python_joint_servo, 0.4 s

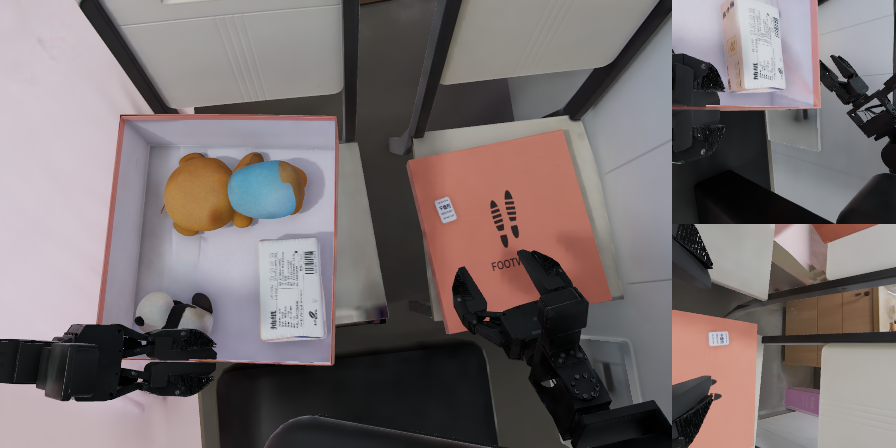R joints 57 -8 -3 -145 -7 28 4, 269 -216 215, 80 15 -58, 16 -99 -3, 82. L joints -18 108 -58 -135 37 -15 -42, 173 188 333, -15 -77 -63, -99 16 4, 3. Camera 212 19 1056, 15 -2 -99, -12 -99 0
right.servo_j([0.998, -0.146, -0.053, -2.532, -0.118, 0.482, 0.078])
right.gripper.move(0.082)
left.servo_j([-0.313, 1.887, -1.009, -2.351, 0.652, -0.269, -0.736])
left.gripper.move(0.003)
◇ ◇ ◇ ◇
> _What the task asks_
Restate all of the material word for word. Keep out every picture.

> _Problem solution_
python_joint_servo, 0.4 s

R joints 57 -8 -3 -145 -7 28 4, 269 -216 215, 80 15 -58, 16 -99 -3, 82. L joints -18 108 -58 -135 37 -15 -42, 173 188 333, -15 -77 -63, -99 16 4, 3. Camera 212 19 1056, 15 -2 -99, -12 -99 0
right.servo_j([0.998, -0.146, -0.053, -2.532, -0.118, 0.482, 0.078])
right.gripper.move(0.082)
left.servo_j([-0.313, 1.887, -1.009, -2.351, 0.652, -0.269, -0.736])
left.gripper.move(0.003)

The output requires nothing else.